OSPM will call the _PTS control method prior to initiating a sleep (by programming the sleep type, followed by setting the SLP_EN bit). During a catastrophic failure (where the integrity of the AML code interpreter or driver structure is questionable), if OSPM decides to shut the system off, it will not issue a _PTS, but will immediately issue a SLP_TYP of “soft off” and then set the SLP_EN bit, or directly write the HW-reduced ACPI Sleep Type value and the SLP_EN bit to the Sleep Control Register. Hence, the hardware should not rely solely on the _PTS control method to sequence the system to the “soft off” state. After waking from an S4 state, OSPM will restore the ACPI NVS memory image and then issue the _WAK control method that informs platform runtime firmware that its memory image is back.

16.3.3. OS Loading

At this point, the platform boot firmware has passed control to OSPM, either by using OSPM boot loader (a result of waking from an S4/S5 or boot condition) or OSPM waking vector (a result of waking from an S2 or S3 state). For the Boot OS Loader path, OSPM will get the system address map via one of the mechanisms describe in System Address Map Interfaces If OSPM is booting from an S4 state, it will then check the NVS image file’s hardware signature with the hardware signature within the FACS table (built by platform boot firmware) to determine whether it has changed since entering the sleeping state (indicating that the platforms fundamental hardware configuration has changed during the current sleeping state). If the signature has changed, OSPM will not restore the system context and can boot from scratch (from the S4 state). Next, for an S4 wake, OSPM will check the NVS file to see whether it is valid. If valid, then OSPM will load the NVS image into system memory. Next, if not a HW-reduced ACPI platform, OSPM will check the SCI_EN bit and if it is not set, will write the ACPI_ENABLE value to the SMI_CMD register to switch into the system into ACPI mode and will then reload the memory image from the NVS file.

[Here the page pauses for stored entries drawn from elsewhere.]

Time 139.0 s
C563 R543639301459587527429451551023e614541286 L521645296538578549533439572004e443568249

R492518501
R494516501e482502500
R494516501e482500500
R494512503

Fig. 16.5 OS Initialization

If an NVS image file did not exist, then OSPM loader will load OSPM from scratch. At this point, OSPM will generate a _WAK call that indicates to the platform runtime firmware that its ACPI NVS memory image has been successfully and completely updated.

16.3.4. Exiting ACPI Mode

For machines that do not boot in ACPI mode, ACPI provides a mechanism that enables the OS to disable ACPI. The following occurs:

1. OSPM unloads all ACPI drivers (including the ACPI driver).

2. OSPM disables all ACPI events.

3. OSPM finishes using all ACPI registers.

4. OSPM issues an I/O access to the port at the address contained in the SMI_CMD field (in the FADT) with the value contained in the ACPI_DISABLE field (in the FADT).

5. Platform runtime firmware then remaps all SCI events to legacy events and resets the SCI_EN bit.

6. Upon seeing the SCI_EN bit cleared, the ACPI OS enters the legacy OS mode.

When and if the legacy OS returns control to the ACPI OS, if the legacy OS has not maintained the ACPI tables (in reserved memory and ACPI NVS memory), the ACPI OS will reboot the system to allow the platform runtime firmware to re-initialize the tables.